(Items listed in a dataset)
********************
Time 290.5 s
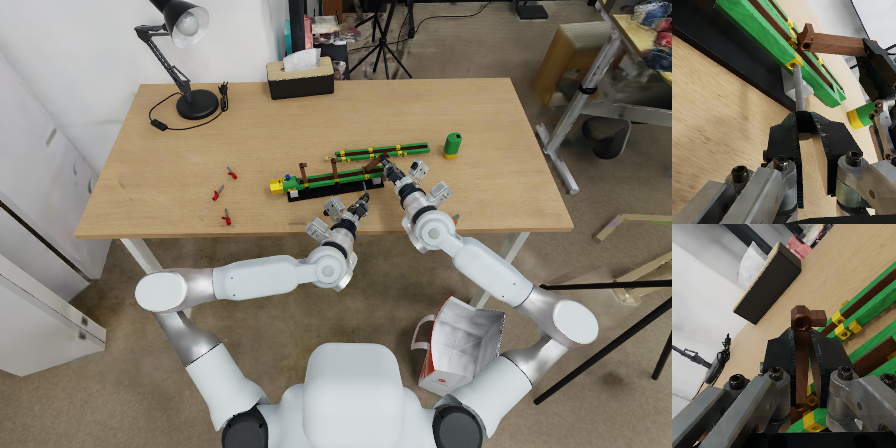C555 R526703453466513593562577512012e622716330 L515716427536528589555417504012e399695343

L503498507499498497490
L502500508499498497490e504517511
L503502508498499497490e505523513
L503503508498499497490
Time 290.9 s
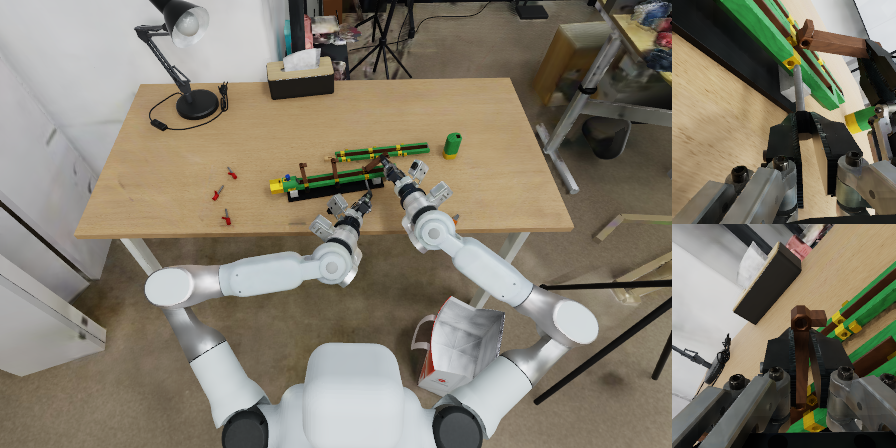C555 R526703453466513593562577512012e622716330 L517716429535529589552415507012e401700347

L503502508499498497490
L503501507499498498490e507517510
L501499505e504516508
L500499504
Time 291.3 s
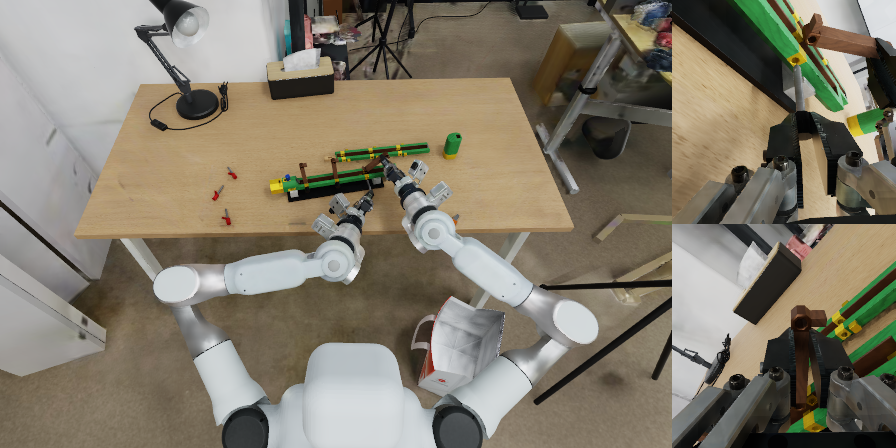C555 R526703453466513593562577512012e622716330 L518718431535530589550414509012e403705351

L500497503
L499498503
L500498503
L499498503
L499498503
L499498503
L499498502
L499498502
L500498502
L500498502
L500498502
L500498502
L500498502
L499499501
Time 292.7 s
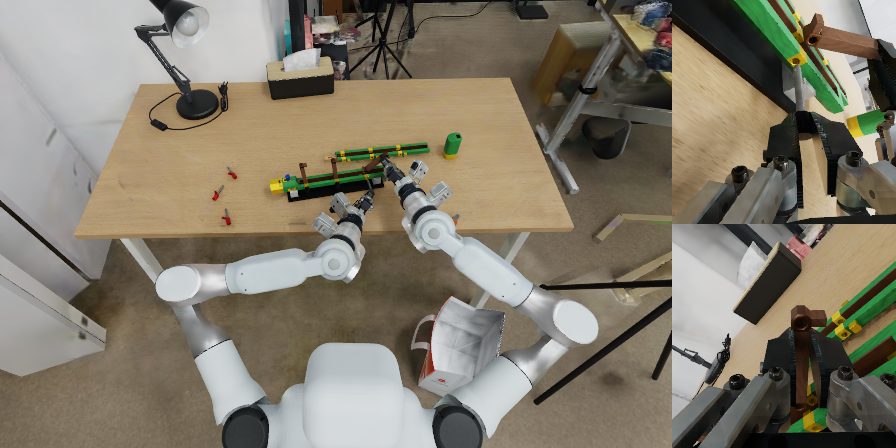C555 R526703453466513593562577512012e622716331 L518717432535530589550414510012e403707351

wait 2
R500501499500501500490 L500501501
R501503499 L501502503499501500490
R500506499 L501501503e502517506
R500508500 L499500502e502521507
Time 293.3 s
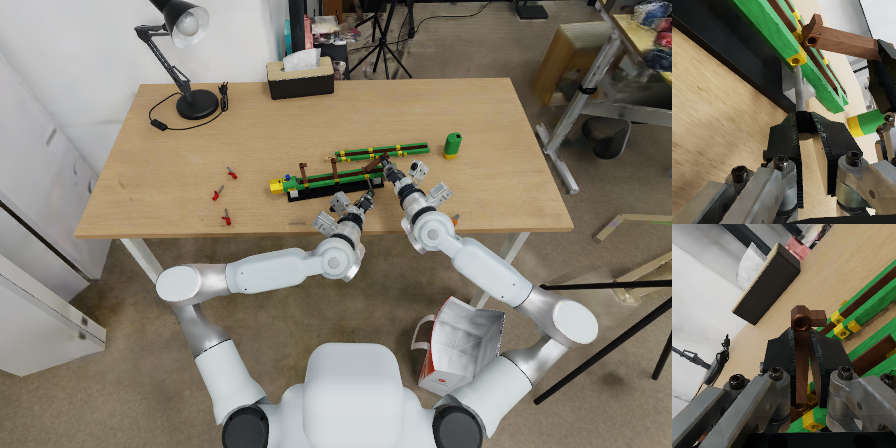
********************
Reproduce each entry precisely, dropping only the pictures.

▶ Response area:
Time 290.5 s
C555 R526703453466513593562577512012e622716330 L515716427536528589555417504012e399695343

L503498507499498497490
L502500508499498497490e504517511
L503502508498499497490e505523513
L503503508498499497490
Time 290.9 s
C555 R526703453466513593562577512012e622716330 L517716429535529589552415507012e401700347

L503502508499498497490
L503501507499498498490e507517510
L501499505e504516508
L500499504
Time 291.3 s
C555 R526703453466513593562577512012e622716330 L518718431535530589550414509012e403705351

L500497503
L499498503
L500498503
L499498503
L499498503
L499498503
L499498502
L499498502
L500498502
L500498502
L500498502
L500498502
L500498502
L499499501
Time 292.7 s
C555 R526703453466513593562577512012e622716331 L518717432535530589550414510012e403707351

wait 2
R500501499500501500490 L500501501
R501503499 L501502503499501500490
R500506499 L501501503e502517506
R500508500 L499500502e502521507
Time 293.3 s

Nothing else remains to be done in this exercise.